Response by Alex Greene

This is Alex Greene ‘s response to the earlier question. He posted it as a comment but I thought I would share this with everybody as a post.

I might counter argue with the question: why do we teach mathematics to children at all?

If you answered “To get good grades,” or “To get them a job when they’re older,” get to the bottom of the class.

We teach mathematics, like writing, because we are equipping children with the most basic of problem-solving skills. Mathematicians aren’t just people who sit in offices in university and scribble nonsense on a board. Mathematicians solve problems.

The tools of basic mathematics we teach children in schools – arithmetic, basic algebra – are tools we are obliged to give them to help them to solve the problems they will face in life.

What sorts of problems? Calculating a weight of a roast in kilos when you’re given it in pounds and ounces and you need to work out how many minutes to put the meat in the oven for.

Say, that joint will take 265 minutes to cook in the oven. Maths will tell you what 265 minutes means in hours: in this case, 4 hours, 25 minutes.

How about working out how much change you get from £20 when you’ve bought a latte and a sandwich worth £4.25? If you get less than £15.75, you’re being short changed.

What about architecture? Someone clears out a square plot of land 999 metres a side. How quickly can you work out that it is 998,001 square metres without a calculator or sheet of paper?

In a similar vein, if you had to multiply 112 x 999, how quickly can you come up with 111,888?

Because mathematics can be found in every part of life, from finances through to cooking, gardening, medicine (Quick! You have 30 tablets. You take two a day. How many days before you have to go back to refill your prescription?) and even romance (“The wedding ring cost /how much?”) it’s vital to teach children … and adults … the best tool with which to solve these little problems.
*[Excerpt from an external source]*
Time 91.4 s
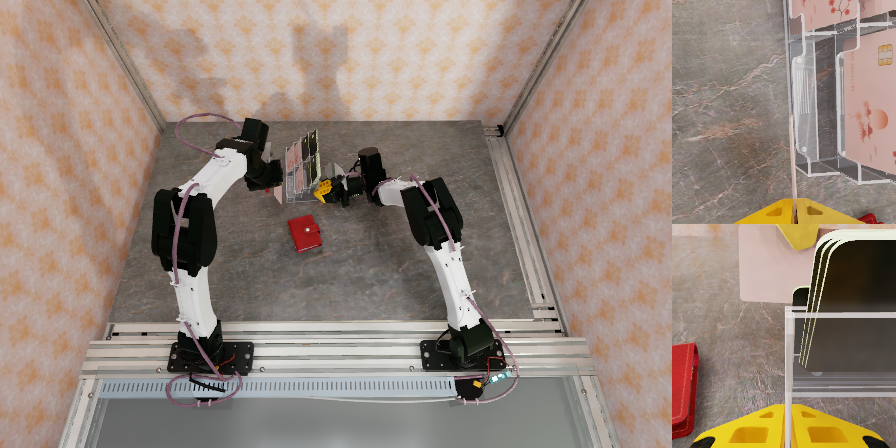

Mathematics is that tool – but why Vedic mathematics in particular? Because VM is probably the most efficient form of that tool yet to be devised. It is quicker than the mathematical methods taught in schools since the 17th Century, with proofs which are just as rigourous, and moreover it produces quick, accurate results in a fraction of the time.

So rather than think of the grades the kids can get if you teach them VM, think of their lives as adults and the problems they’ll face, which they’ll be able to solve in their heads, thanks to VM.